Dame tu Twitter, no tengo. Lo cerré. No me creyó que sólo me duró un día. No pude con la rabia que se promueve, con la supuesta libertad. No, tampoco era ese el camino. Ya nos habíamos librado de la vigilancia primigenia. De esa ambición ridícula de llegar a ser alguien por conectes; seres importantes por arrejuntarse con los poderosos. Una vez más solicitaron las credenciales. No estaban vigentes, continuamos fuera del cuadro. Mi amigo sucumbió; eso pensé. No fue así. Se había apartado, no soportó la presión. Desanduvo lo andado. Adquirió sus tarjetas. No le sirvieron de mucho. Esas no valen, le dije. Me había enseñado las del metro, las del Seguro Social y las de puntos naranjas del supermercado. Son las únicas que hay en donde vivo, continuó diciendo. Es verdad, mi amigo había perdido el juicio.

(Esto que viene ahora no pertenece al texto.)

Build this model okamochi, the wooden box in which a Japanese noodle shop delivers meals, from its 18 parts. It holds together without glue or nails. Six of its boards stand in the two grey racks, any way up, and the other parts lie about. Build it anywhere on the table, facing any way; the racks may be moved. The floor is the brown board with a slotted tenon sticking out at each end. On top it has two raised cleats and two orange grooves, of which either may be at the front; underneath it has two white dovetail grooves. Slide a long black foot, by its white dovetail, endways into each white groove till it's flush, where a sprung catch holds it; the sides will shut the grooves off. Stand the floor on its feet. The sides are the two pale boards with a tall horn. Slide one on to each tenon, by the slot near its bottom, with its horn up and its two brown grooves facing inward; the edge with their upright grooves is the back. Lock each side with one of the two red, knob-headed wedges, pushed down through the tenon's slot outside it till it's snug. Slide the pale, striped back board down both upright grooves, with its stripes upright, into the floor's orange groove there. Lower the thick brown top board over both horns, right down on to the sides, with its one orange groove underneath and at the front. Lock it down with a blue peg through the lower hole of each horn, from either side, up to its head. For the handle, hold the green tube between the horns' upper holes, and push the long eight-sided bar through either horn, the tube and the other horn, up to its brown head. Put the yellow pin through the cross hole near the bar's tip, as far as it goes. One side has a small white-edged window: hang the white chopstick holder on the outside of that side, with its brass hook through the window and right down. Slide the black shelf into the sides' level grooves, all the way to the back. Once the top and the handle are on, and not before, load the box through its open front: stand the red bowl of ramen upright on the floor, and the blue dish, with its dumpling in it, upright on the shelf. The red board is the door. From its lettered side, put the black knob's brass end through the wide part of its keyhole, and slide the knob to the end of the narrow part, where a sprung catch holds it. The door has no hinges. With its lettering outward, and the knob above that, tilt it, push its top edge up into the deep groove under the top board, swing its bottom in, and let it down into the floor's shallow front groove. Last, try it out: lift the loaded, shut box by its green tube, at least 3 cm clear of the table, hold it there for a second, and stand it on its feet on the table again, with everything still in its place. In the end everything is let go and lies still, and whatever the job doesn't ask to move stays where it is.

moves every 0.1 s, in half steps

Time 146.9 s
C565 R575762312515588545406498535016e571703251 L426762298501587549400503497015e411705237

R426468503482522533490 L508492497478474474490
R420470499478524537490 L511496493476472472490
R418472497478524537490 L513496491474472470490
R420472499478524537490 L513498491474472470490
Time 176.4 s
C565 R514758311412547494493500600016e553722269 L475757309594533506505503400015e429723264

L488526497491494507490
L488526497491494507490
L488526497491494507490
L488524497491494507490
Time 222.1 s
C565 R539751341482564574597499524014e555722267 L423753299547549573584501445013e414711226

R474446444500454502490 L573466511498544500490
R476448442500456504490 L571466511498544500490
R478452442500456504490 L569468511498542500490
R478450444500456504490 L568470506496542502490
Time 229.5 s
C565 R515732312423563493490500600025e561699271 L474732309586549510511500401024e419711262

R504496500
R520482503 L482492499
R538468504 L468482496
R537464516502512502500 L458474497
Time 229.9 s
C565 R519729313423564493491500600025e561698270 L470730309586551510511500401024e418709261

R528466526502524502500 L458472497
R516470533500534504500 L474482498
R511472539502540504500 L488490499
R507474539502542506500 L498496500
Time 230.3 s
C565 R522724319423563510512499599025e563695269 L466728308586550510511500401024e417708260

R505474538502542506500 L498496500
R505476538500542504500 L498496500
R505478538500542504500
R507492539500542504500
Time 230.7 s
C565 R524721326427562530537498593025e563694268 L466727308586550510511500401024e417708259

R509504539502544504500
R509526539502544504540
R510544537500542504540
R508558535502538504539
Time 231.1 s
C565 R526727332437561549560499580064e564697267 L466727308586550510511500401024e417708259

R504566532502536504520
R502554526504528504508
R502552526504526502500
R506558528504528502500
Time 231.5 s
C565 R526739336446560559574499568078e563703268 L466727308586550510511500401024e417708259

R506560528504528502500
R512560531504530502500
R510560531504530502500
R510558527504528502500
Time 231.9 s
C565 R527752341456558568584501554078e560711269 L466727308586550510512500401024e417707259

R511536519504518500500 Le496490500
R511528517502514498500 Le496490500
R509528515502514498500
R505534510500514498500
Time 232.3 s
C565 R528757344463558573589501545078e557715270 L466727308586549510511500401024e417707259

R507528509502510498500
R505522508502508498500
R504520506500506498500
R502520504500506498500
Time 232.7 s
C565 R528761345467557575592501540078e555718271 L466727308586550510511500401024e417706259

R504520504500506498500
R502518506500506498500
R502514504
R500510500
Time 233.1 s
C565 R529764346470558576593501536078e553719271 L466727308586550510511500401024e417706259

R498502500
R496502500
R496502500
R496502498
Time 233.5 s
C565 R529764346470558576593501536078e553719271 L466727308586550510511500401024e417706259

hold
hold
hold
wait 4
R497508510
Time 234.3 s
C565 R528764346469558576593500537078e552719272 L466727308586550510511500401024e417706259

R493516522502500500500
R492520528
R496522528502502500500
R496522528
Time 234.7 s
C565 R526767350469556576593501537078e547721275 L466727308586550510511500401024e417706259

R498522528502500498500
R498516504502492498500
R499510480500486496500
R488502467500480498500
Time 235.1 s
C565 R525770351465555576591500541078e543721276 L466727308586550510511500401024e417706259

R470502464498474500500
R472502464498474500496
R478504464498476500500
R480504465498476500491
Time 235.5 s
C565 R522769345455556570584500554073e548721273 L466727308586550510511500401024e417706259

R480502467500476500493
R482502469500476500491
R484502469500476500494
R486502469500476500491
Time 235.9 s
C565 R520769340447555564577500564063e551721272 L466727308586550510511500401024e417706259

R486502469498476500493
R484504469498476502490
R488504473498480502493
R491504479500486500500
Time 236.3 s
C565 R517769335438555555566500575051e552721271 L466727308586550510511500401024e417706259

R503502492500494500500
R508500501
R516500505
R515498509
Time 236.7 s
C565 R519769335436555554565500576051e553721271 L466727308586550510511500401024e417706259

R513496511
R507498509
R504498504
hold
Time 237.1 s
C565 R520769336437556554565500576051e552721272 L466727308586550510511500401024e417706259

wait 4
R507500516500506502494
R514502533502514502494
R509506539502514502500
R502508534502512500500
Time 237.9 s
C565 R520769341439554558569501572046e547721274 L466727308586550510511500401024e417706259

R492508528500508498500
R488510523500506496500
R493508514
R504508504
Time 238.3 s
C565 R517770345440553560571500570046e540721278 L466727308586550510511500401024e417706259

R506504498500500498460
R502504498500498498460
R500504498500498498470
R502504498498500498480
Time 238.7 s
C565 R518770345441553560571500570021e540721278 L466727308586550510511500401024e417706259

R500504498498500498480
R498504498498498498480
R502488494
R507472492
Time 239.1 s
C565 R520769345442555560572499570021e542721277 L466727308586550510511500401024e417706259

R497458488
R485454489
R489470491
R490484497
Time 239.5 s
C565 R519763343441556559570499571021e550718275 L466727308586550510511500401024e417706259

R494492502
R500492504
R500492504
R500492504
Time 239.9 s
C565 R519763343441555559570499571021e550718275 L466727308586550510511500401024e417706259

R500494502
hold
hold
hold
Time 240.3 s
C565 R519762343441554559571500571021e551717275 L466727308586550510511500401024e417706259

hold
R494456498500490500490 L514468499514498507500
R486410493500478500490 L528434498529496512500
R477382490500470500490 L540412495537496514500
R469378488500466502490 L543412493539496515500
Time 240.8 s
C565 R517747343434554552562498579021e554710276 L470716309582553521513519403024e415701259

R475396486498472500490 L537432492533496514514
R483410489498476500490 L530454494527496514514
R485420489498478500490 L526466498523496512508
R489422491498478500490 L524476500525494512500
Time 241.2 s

Me desanimé al verlo. Sentí frustración, impotencia de reconocer que les daba razón: no hay hueso sin padrino. Teníamos que tragarnos eso que habíamos dicho: que esos eran una bola de advenedizos. Intenté sacarlo del hoyo, no quiso, lo dejé solo. Seguí sorteando la vida. También los señalamientos y la sorna. De querer publicar, ni soñarlo. Los años habían pasado. Ya no tenía cómplice y seguía siendo la engreída pueblerina que hacía sus apariciones en eventos marginales.

Anunciaron un maratón de escritores en la ciudad y me anoté. Para mi sorpresa, él estaba entre los participantes. El día llegó y su esfuerzo me inspiró: “Unos dicen que es suerte, otros que es carisma. Yo les insisto que es hambre; se ríen. Me dicen que seguro tuve una buena palanca. Si conocieran mi vida sabrían de lo que hablo. De lo único que me he colgado es de los tubos del metro y de la micro. De andar del tingo al tango haciendo eso que muchos no creen: hacer lo que quieres, seguir intentando. También me he colgado de los pañuelos cuando el moco sale por la frustración. Pero me siento bien de haber resistido. De no deberle nada a nadie. De no andar lloriqueando; ni a quien le importe. Hay que jugársela, pero creérsela. Y yo en esto creo. En los pequeños esfuerzos, en no dejar de mirar lo que inspira. En dejar de escuchar las voces. En mi colonia, de niño, decían que las palabras no cuentan. Que ese es un gusto de yuppies, un pasatiempo burgués. Que mi voz no cuenta, que había nacido homo faber y que sólo valían mis manos. Pero hoy estoy aquí. Sigo sin charolas y conservo el gusto de sentarme frente a ustedes, de aplaudir las historias de los colegas y de agradecer que escuchen las mías”.